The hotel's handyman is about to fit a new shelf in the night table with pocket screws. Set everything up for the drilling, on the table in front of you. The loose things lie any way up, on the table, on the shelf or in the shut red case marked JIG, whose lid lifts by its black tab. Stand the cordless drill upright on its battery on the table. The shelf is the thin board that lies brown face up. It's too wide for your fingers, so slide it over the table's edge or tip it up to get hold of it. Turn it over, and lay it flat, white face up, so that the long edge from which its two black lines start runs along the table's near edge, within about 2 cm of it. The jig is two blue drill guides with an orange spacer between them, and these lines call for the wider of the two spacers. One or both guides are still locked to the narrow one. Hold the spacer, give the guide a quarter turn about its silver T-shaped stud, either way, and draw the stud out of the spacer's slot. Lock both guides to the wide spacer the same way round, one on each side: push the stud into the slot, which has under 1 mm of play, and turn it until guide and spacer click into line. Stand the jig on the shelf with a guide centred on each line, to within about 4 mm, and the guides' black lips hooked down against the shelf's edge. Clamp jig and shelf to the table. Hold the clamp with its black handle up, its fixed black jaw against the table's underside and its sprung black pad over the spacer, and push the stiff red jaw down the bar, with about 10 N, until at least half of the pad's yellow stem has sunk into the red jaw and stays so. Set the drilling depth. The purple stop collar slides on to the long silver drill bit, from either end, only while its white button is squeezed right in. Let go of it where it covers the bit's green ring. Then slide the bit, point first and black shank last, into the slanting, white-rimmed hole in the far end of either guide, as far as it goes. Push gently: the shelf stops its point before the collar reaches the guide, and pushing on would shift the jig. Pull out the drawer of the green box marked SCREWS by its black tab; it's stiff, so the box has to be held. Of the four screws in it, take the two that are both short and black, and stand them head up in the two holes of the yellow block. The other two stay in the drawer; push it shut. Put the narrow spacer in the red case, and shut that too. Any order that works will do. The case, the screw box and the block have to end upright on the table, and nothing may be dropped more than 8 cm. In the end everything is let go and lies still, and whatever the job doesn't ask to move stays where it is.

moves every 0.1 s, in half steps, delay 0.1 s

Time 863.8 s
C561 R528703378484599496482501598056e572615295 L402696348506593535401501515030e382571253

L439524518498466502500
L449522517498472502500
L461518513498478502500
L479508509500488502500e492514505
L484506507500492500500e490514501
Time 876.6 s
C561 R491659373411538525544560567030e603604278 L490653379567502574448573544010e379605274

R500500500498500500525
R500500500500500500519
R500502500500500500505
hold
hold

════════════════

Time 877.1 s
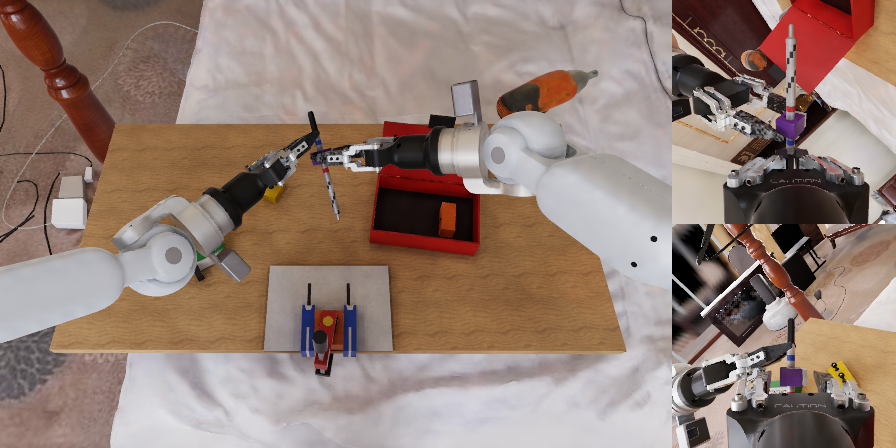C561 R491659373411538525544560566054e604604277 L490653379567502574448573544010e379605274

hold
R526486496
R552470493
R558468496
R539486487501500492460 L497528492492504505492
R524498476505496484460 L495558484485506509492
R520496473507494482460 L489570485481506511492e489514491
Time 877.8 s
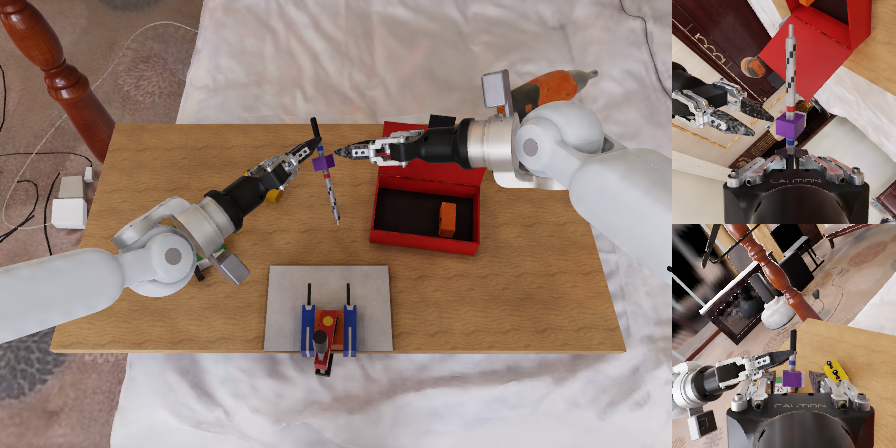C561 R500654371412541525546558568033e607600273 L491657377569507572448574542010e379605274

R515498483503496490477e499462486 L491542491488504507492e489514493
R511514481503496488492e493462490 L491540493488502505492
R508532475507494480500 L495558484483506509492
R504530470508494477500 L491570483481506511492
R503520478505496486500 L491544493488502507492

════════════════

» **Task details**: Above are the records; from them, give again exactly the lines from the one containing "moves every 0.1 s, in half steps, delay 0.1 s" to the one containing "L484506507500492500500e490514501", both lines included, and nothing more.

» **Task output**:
moves every 0.1 s, in half steps, delay 0.1 s

Time 863.8 s
C561 R528703378484599496482501598056e572615295 L402696348506593535401501515030e382571253

L439524518498466502500
L449522517498472502500
L461518513498478502500
L479508509500488502500e492514505
L484506507500492500500e490514501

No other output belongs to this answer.